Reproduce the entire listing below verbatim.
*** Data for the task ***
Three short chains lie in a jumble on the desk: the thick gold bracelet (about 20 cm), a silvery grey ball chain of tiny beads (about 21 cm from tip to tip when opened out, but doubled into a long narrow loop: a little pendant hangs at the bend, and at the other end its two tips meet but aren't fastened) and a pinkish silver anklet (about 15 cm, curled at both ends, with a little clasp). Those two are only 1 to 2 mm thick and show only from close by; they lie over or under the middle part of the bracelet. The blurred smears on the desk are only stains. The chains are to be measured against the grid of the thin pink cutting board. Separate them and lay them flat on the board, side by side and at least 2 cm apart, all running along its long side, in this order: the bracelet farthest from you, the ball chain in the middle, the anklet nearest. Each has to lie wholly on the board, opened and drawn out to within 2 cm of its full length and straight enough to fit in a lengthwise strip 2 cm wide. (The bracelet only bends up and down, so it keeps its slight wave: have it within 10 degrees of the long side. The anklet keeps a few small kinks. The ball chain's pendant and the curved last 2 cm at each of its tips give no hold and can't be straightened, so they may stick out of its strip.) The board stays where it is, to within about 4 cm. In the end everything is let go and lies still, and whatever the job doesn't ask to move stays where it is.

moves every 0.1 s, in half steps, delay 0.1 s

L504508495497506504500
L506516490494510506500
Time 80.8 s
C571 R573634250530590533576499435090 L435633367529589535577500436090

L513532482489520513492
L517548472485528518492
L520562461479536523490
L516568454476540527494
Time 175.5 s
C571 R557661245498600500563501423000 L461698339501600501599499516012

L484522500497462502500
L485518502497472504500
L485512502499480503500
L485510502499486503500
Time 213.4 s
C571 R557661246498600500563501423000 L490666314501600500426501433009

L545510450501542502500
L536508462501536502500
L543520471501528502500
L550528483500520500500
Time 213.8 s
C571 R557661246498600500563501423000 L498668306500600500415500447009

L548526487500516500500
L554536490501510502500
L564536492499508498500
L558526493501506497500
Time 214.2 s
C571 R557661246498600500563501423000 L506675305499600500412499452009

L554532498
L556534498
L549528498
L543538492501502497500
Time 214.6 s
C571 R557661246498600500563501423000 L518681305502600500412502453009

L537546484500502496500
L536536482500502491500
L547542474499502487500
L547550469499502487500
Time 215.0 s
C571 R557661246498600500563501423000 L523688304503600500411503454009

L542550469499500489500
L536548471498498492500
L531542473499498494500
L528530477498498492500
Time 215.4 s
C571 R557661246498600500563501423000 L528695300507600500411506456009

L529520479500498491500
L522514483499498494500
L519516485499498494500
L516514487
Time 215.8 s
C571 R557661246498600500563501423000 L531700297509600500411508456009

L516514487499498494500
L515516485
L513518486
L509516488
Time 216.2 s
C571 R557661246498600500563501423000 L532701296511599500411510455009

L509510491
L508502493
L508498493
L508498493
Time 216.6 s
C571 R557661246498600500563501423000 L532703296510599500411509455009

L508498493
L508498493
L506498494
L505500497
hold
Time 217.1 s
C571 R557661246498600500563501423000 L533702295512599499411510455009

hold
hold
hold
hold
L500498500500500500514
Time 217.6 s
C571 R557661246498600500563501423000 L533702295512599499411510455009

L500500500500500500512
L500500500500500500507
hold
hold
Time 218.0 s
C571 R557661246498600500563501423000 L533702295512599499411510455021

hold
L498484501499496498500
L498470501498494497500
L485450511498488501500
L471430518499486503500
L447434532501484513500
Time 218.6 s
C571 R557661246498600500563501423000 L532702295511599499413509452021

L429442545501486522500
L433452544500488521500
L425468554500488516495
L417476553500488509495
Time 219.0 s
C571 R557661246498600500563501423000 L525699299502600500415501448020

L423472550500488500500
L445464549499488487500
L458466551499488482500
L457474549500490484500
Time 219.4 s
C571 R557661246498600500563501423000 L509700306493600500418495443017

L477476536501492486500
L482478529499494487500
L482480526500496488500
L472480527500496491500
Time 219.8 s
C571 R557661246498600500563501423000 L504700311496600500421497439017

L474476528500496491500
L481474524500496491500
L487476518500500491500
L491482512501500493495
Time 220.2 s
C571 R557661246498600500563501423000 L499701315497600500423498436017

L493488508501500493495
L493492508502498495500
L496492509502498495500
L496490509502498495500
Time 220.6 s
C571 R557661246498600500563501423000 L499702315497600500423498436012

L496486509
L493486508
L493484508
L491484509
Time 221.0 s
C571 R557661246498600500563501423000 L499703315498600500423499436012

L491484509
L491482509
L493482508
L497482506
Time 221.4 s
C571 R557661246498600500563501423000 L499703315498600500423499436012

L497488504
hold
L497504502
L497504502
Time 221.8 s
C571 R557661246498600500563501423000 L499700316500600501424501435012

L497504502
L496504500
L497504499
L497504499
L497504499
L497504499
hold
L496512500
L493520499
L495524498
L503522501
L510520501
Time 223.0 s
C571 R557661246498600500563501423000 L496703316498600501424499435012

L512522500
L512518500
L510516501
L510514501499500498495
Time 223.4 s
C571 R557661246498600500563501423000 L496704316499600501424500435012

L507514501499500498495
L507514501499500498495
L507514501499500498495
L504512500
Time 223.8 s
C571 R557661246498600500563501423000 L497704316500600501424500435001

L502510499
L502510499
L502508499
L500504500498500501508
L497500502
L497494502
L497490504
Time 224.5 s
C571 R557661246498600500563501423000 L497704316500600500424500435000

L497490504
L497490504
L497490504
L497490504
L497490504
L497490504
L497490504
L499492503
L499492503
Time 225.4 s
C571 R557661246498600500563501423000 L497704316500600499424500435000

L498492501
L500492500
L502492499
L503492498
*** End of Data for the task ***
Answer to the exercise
Three short chains lie in a jumble on the desk: the thick gold bracelet (about 20 cm), a silvery grey ball chain of tiny beads (about 21 cm from tip to tip when opened out, but doubled into a long narrow loop: a little pendant hangs at the bend, and at the other end its two tips meet but aren't fastened) and a pinkish silver anklet (about 15 cm, curled at both ends, with a little clasp). Those two are only 1 to 2 mm thick and show only from close by; they lie over or under the middle part of the bracelet. The blurred smears on the desk are only stains. The chains are to be measured against the grid of the thin pink cutting board. Separate them and lay them flat on the board, side by side and at least 2 cm apart, all running along its long side, in this order: the bracelet farthest from you, the ball chain in the middle, the anklet nearest. Each has to lie wholly on the board, opened and drawn out to within 2 cm of its full length and straight enough to fit in a lengthwise strip 2 cm wide. (The bracelet only bends up and down, so it keeps its slight wave: have it within 10 degrees of the long side. The anklet keeps a few small kinks. The ball chain's pendant and the curved last 2 cm at each of its tips give no hold and can't be straightened, so they may stick out of its strip.) The board stays where it is, to within about 4 cm. In the end everything is let go and lies still, and whatever the job doesn't ask to move stays where it is.

moves every 0.1 s, in half steps, delay 0.1 s

L504508495497506504500
L506516490494510506500
Time 80.8 s
C571 R573634250530590533576499435090 L435633367529589535577500436090

L513532482489520513492
L517548472485528518492
L520562461479536523490
L516568454476540527494
Time 175.5 s
C571 R557661245498600500563501423000 L461698339501600501599499516012

L484522500497462502500
L485518502497472504500
L485512502499480503500
L485510502499486503500
Time 213.4 s
C571 R557661246498600500563501423000 L490666314501600500426501433009

L545510450501542502500
L536508462501536502500
L543520471501528502500
L550528483500520500500
Time 213.8 s
C571 R557661246498600500563501423000 L498668306500600500415500447009

L548526487500516500500
L554536490501510502500
L564536492499508498500
L558526493501506497500
Time 214.2 s
C571 R557661246498600500563501423000 L506675305499600500412499452009

L554532498
L556534498
L549528498
L543538492501502497500
Time 214.6 s
C571 R557661246498600500563501423000 L518681305502600500412502453009

L537546484500502496500
L536536482500502491500
L547542474499502487500
L547550469499502487500
Time 215.0 s
C571 R557661246498600500563501423000 L523688304503600500411503454009

L542550469499500489500
L536548471498498492500
L531542473499498494500
L528530477498498492500
Time 215.4 s
C571 R557661246498600500563501423000 L528695300507600500411506456009

L529520479500498491500
L522514483499498494500
L519516485499498494500
L516514487
Time 215.8 s
C571 R557661246498600500563501423000 L531700297509600500411508456009

L516514487499498494500
L515516485
L513518486
L509516488
Time 216.2 s
C571 R557661246498600500563501423000 L532701296511599500411510455009

L509510491
L508502493
L508498493
L508498493
Time 216.6 s
C571 R557661246498600500563501423000 L532703296510599500411509455009

L508498493
L508498493
L506498494
L505500497
hold
Time 217.1 s
C571 R557661246498600500563501423000 L533702295512599499411510455009

hold
hold
hold
hold
L500498500500500500514
Time 217.6 s
C571 R557661246498600500563501423000 L533702295512599499411510455009

L500500500500500500512
L500500500500500500507
hold
hold
Time 218.0 s
C571 R557661246498600500563501423000 L533702295512599499411510455021

hold
L498484501499496498500
L498470501498494497500
L485450511498488501500
L471430518499486503500
L447434532501484513500
Time 218.6 s
C571 R557661246498600500563501423000 L532702295511599499413509452021

L429442545501486522500
L433452544500488521500
L425468554500488516495
L417476553500488509495
Time 219.0 s
C571 R557661246498600500563501423000 L525699299502600500415501448020

L423472550500488500500
L445464549499488487500
L458466551499488482500
L457474549500490484500
Time 219.4 s
C571 R557661246498600500563501423000 L509700306493600500418495443017

L477476536501492486500
L482478529499494487500
L482480526500496488500
L472480527500496491500
Time 219.8 s
C571 R557661246498600500563501423000 L504700311496600500421497439017

L474476528500496491500
L481474524500496491500
L487476518500500491500
L491482512501500493495
Time 220.2 s
C571 R557661246498600500563501423000 L499701315497600500423498436017

L493488508501500493495
L493492508502498495500
L496492509502498495500
L496490509502498495500
Time 220.6 s
C571 R557661246498600500563501423000 L499702315497600500423498436012

L496486509
L493486508
L493484508
L491484509
Time 221.0 s
C571 R557661246498600500563501423000 L499703315498600500423499436012

L491484509
L491482509
L493482508
L497482506
Time 221.4 s
C571 R557661246498600500563501423000 L499703315498600500423499436012

L497488504
hold
L497504502
L497504502
Time 221.8 s
C571 R557661246498600500563501423000 L499700316500600501424501435012

L497504502
L496504500
L497504499
L497504499
L497504499
L497504499
hold
L496512500
L493520499
L495524498
L503522501
L510520501
Time 223.0 s
C571 R557661246498600500563501423000 L496703316498600501424499435012

L512522500
L512518500
L510516501
L510514501499500498495
Time 223.4 s
C571 R557661246498600500563501423000 L496704316499600501424500435012

L507514501499500498495
L507514501499500498495
L507514501499500498495
L504512500
Time 223.8 s
C571 R557661246498600500563501423000 L497704316500600501424500435001

L502510499
L502510499
L502508499
L500504500498500501508
L497500502
L497494502
L497490504
Time 224.5 s
C571 R557661246498600500563501423000 L497704316500600500424500435000

L497490504
L497490504
L497490504
L497490504
L497490504
L497490504
L497490504
L499492503
L499492503
Time 225.4 s
C571 R557661246498600500563501423000 L497704316500600499424500435000

L498492501
L500492500
L502492499
L503492498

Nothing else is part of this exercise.